No one-size-fits-all approach to risk management and data compliance
By Gary Allemann, MD of Master Data Management
In an era of increasing risks and the challenges of increasing regulation and legislation and ongoing economic uncertainty, companies need a comprehensive risk management strategy that incorporates data governance. Companies need to combine strategic technology, consulting and educational services to enable effective risk management.
There is no doubt that South Africa faces a business climate of uncertainty that is currently spreading through society and business. There is a perceived lack of transparency of what the future holds for the public and private sectors, and this is where risk management comes into play. In addition to adhering to corporate governance and mitigating risks associated with sudden changes in market conditions, risk management today should be an integral part of an organisations’ operational fibre to ensure business survival.
Increasingly, risk management requirements are being defined by legislation. At the highest level, King III recognises the importance of information to an effective risk management strategy and requires that ‘the board should ensure that information assets are managed effectively’. While there are a number of other legislations, such as the Protection of Personal Information (PoPI) Act, the Consumer Protection Act (CPA), the Foreign Account Tax Compliance Act (FATCA), and the Solvency and Asset Management (SAM) Roadmap, require adherence to specific data management principles, the basic fundamentals for sound risk management and data governance remain the same. To achieve this South African organisations need to have a systematic approach with the ‘checks and balances’ in place to measure the quality of their enterprise data. This will ensure that the risk calculations they derive from them are based on a solid foundation.
Risk management is generally defined as the better understanding the potential operational and business risks and minimising potential negative impacts on the business. Organisations have to identify which information they are using to derive critical decisions so that, for example, when they sign off their financial results at the end of the year, the correct data was used. Risk management needs to be underpinned by data quality, which is the process of ensuring that the data suits the business purpose and is of a sufficient standard so that companies can be confident in their results.

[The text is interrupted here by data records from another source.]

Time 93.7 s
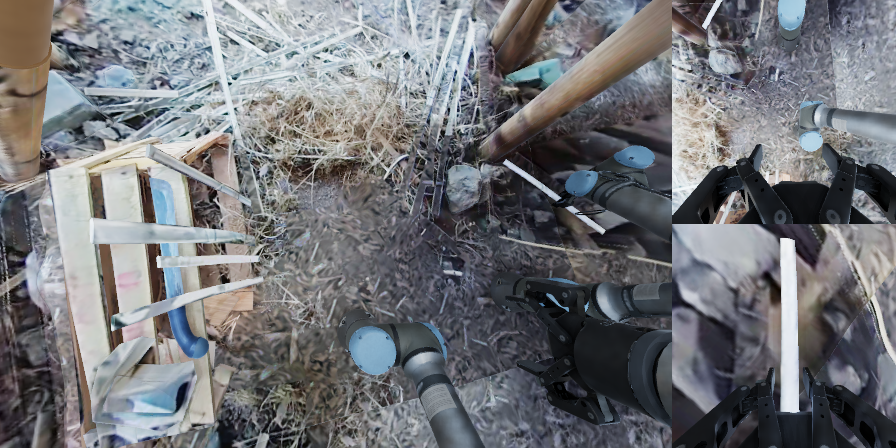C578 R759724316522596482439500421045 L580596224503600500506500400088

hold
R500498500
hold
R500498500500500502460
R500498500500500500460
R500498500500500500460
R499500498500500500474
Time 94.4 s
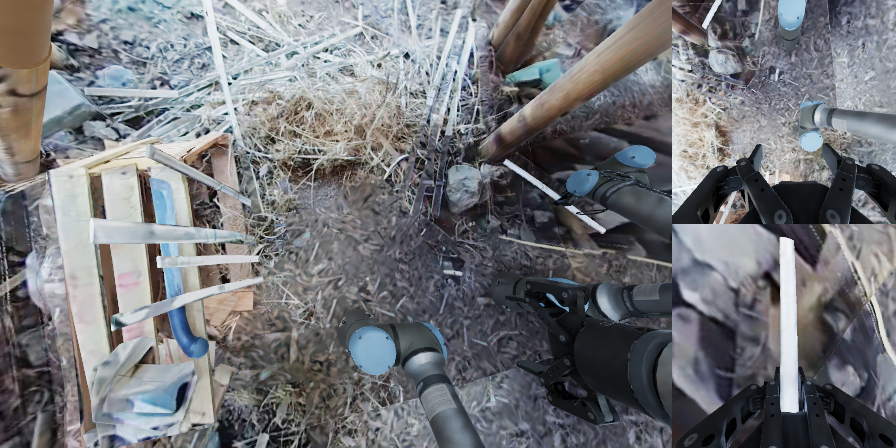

Therein lies the rub, there is no one-size-fits-all approach to risk management and data compliance. Although there are similarities between organisations, each organisation is unique in terms of the level of maturity of enterprise data management. For most businesses, individual departments still operate in silos where systems are patched together and information is duplicated, or not coordinated to get the overall view and control necessary for effective enterprise risk management
In addition, while much of this legislation requires similar data management principles to be addressed, organisations tend to treat each Act as separate projects with the goal to achieve minimal compliance. In many cases this creates substantial rework, even when simply evolving from an early version of legislation to a later, more robust enactment.
Organisations should explore how they can optimise their information architecture in ways that enable them to address each of these individual pieces of legislation as part of a common framework.
Organisations should look at holistic opportunities, such as enterprise data quality, that cover all legislations and that can be leveraged to address the requirements of future legislation as this is enacted. An enterprise data governance strategy should incorporate risk management elements that identify opportunities apply existing policies, metrics and procedures to address similar challenges in emerging legislation in order to reduce the overall cost of compliance.